Re: P2P and RDF (was Re: API for querying a set of RDF graphs?) from Benja Fallenstein on 2003-03-22 (www-rdf-interest@w3.org from March 2003)

From: Benja Fallenstein <b.fallenstein@gmx.de>
Date: Sat, 22 Mar 2003 23:08:49 +0100
To: Reto Bachmann-Gmuer <reto@gmuer.ch>
CC: www-rdf-interest@w3.org
Message-ID: <3E7CDEF1.40401@gmx.de>
Hi Reto,

Reto Bachmann-Gmuer wrote:
>> This would be quite nice indeed-- if it is archievable.
[complex query example snipped]
>>
>> If we match against each graph separately, of course such a query 
>> wouldn't be possible...
>>
>> On a p2p system, one idea that occured to me was to use a distributed 
>> hashtable mapping (node occurring in graph) -> (location of graph). 
>> This would allow me to find graphs relevant to a query by asking the 
>> distributed hashtable for graphs containing the nodes from the query. 
>> Again, the problem seems more manageable if we only look at one graph 
>> at a time.
> 
> I think this mechanism could be integrated in the Graph/Model's 
> implementation to generally improve the speed of reifications and 
> frequent related queries.

So you're suggesting to have a Graph implementation that loads 
statements from the p2p network on demand, reifying them. On reflection, 
I think that this would be a good thing indeed, especially since you 
make a very strong point here:

> What the application layer is concerned, I think the power of RDF in a 
> P2P environment gets lost, when the application separates different 
> "knowledge-worlds" too much.

Obviously, we would really like to be able to run queries over the union 
of all the information in the p2p network.

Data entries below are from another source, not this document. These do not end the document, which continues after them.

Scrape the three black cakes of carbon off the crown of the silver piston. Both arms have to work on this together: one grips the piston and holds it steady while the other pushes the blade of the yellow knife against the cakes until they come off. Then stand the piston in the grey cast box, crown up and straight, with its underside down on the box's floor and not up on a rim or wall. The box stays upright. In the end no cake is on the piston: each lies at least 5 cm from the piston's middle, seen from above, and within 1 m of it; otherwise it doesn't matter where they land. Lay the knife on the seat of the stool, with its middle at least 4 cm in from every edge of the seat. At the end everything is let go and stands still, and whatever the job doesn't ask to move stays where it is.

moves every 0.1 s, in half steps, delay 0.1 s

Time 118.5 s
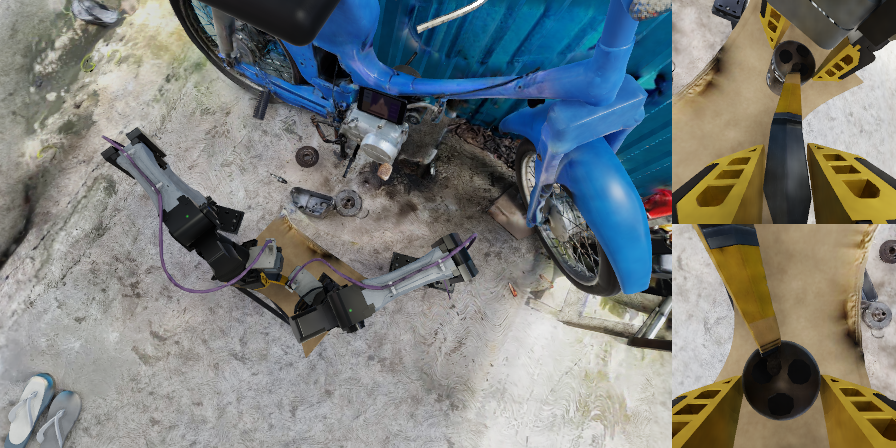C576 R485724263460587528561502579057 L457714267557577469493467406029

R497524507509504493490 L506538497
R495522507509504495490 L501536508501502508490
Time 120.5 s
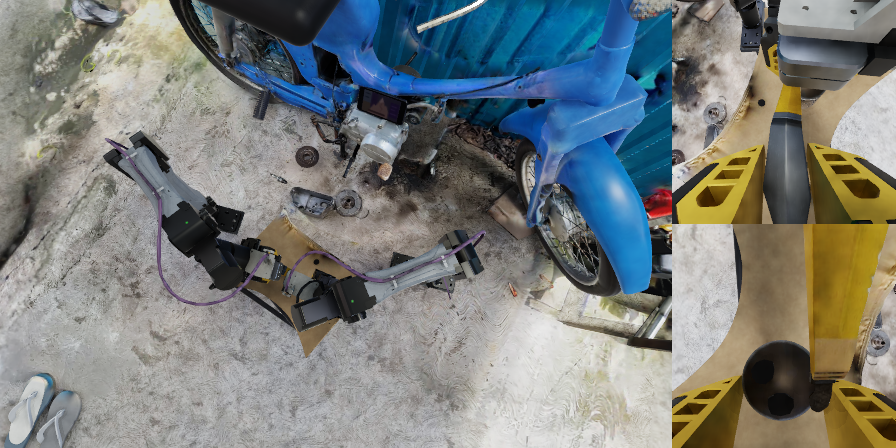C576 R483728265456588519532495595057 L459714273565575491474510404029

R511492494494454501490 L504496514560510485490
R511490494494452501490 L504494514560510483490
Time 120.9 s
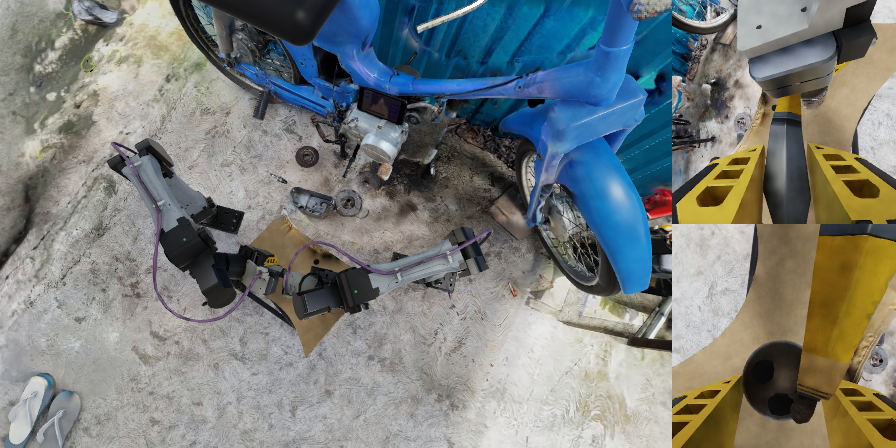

However, I still don't know how to implement it in a scalable way. My 
simple hack seems to wreck havoc here. If my application wants to know 
all rdf:Properties ex:inventedBy ex:exampleInc which have an rdf:domain 
of foaf:Person and an rdf:range of ex:Animal, how do we avoid having to 
download all graphs containing statements about either rdf:Property or 
foaf:Person-- surely a much bigger set than the graphs we're actually 
interested in?

(If we look at each graph separately, we only need to download graphs 
containing *all* terms in the query (if it's purely conjunctive). Once 
we've found out that there are only 76 graphs mentioning ex:exampleInc, 
we can download those instead of downloading all 143'296 mentioning 
foaf:Person... Still not perfect, but maybe an improvement :) )

Do you have ideas how to create a scalable lookup-- i.e. one that only 
needs to look at graphs actually relevant to the query at hand?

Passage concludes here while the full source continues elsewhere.